Finding Petronella

When Jenny O’Connell met 89-year-old Sylvia Antoinette Petronella van der Moer in a small town outside of San Francisco in the spring of 2013, van der Moer began the conversation with four words: “I walked to Lapland.” 

Eighty-nine years old and on her deathbed, van der Moer—known in Finland as “Petronella”—had sailed to Finland in 1949 after WWII with dreams of becoming a writer. Bold, charismatic, and curious, she interviewed prominent members of Finnish society, penetrating the tight circle of Helsinki’s wealthy elite until she ran out of money and ditched her hotel bills, fleeing north to Lapland to escape arrest. There, she hiked over 116 kilometers into the Lemmenjoki gold fields, where she lived in wilderness with a reclusive, entrenched community of gold miners until she was arrested three months later, put on trial, and deported, never to be seen again. Her puzzling absence captured the Finnish imagination, and over time she grew into a legend: a trickster in the south, her small crime clashing with Finnish morality in national newspaper headlines; a folk hero in the north, loved and longed for, taken too soon. She became the subject of multiple books, a musical, the name of a street in the Lappish town of Inari, a restaurant, a song. Two hills in Lemmenjoki are named after her breasts. The modern-day gold miners still tell her stories. More than 70 years later, she continues to be a figure of great mystery and renown. 

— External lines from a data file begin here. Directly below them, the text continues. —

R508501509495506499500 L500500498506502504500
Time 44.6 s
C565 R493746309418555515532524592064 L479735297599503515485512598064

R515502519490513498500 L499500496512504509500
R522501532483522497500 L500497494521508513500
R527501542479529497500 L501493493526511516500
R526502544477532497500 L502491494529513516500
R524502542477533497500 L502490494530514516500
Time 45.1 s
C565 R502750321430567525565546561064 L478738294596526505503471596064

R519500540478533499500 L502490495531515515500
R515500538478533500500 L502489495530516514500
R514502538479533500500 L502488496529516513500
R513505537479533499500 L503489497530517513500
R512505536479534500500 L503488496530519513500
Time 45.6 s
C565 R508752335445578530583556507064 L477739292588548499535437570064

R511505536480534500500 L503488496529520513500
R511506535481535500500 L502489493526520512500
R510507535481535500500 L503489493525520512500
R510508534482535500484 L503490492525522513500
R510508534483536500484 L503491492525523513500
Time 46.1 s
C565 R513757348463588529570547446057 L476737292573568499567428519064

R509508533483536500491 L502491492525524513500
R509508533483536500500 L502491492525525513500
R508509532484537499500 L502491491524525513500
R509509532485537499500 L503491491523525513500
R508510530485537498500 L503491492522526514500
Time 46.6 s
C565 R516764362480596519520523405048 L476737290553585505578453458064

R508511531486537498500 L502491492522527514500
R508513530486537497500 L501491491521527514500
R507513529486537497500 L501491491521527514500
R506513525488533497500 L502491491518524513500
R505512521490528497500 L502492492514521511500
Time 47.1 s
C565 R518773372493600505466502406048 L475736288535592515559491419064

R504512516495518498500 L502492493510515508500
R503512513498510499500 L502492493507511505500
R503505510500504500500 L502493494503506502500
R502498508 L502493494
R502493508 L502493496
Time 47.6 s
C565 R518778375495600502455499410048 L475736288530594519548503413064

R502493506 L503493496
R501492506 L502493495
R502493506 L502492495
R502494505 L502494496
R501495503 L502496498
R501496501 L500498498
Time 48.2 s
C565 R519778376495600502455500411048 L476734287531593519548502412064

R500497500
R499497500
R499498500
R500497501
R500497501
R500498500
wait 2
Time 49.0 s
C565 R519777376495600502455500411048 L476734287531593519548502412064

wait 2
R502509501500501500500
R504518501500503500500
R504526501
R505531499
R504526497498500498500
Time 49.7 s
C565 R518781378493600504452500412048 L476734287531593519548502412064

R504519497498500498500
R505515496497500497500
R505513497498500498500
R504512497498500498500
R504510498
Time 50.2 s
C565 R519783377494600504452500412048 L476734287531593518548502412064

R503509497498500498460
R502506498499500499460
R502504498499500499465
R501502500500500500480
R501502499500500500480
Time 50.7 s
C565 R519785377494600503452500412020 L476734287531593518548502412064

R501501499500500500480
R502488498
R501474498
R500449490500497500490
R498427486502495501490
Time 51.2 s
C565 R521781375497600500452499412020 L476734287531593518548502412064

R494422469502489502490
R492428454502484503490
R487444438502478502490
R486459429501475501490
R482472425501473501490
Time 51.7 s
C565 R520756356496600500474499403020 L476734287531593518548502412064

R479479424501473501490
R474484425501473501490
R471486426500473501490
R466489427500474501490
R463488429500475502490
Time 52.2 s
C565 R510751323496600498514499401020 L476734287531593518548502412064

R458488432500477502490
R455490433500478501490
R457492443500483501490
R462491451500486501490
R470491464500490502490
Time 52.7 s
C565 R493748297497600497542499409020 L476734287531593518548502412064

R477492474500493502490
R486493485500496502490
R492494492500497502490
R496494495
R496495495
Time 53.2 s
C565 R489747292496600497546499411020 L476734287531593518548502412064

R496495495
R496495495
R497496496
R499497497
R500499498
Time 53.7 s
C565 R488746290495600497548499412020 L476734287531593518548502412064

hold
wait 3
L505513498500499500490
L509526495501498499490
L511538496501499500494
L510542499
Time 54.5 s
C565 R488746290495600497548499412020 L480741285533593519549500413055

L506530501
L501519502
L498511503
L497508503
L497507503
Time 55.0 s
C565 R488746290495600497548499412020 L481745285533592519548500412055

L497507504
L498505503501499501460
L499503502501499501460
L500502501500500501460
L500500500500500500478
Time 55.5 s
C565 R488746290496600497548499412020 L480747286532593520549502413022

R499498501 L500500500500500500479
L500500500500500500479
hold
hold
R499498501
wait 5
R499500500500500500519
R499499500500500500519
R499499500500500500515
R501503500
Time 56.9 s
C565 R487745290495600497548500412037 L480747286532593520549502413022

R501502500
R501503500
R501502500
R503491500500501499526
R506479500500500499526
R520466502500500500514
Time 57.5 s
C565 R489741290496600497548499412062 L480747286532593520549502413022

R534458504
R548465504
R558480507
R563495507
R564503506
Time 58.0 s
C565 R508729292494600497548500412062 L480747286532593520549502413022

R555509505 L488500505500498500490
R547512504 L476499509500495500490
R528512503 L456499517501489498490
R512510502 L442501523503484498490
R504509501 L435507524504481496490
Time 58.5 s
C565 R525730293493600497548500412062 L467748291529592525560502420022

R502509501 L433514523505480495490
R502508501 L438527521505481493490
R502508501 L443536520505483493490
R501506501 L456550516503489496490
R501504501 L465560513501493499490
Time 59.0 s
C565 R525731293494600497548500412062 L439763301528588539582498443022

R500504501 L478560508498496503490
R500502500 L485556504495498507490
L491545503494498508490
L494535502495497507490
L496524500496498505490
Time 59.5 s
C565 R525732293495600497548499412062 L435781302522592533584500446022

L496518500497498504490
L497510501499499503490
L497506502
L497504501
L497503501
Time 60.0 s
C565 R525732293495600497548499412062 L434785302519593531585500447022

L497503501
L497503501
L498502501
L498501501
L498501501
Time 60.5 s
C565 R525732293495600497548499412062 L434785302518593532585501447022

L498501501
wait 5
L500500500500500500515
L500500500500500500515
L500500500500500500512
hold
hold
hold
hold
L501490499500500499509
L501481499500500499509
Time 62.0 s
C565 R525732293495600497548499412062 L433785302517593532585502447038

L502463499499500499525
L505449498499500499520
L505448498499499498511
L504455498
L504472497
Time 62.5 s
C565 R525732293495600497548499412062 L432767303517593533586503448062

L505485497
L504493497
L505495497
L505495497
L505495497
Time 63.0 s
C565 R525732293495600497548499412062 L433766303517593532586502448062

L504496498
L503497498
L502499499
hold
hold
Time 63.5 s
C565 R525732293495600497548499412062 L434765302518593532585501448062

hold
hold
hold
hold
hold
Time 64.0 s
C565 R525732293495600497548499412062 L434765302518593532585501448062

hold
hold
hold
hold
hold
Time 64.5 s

Petronella van der Moer, Lemmenjoki 1949

Captivated by those first words, O’Connell—drawn by the clarity and power she felt in wild places and the bold nature of Petronella’s commitment to forging her own path—quit her job as an outdoor guide and set out in June of 2014 to follow Petronella’s footsteps across Finland. Intimately told, Finding Petronella is a bighearted coming-of-age story that traces O’Connell’s quest to interrogate fear on the trail, reinvent her relationship to risk, carve out better space for women in wilderness, and search for that which brings her alive. The result is a guide to following one’s inner compass, and to summoning the courage to push beyond the boundaries created for us, as well as those we create for ourselves.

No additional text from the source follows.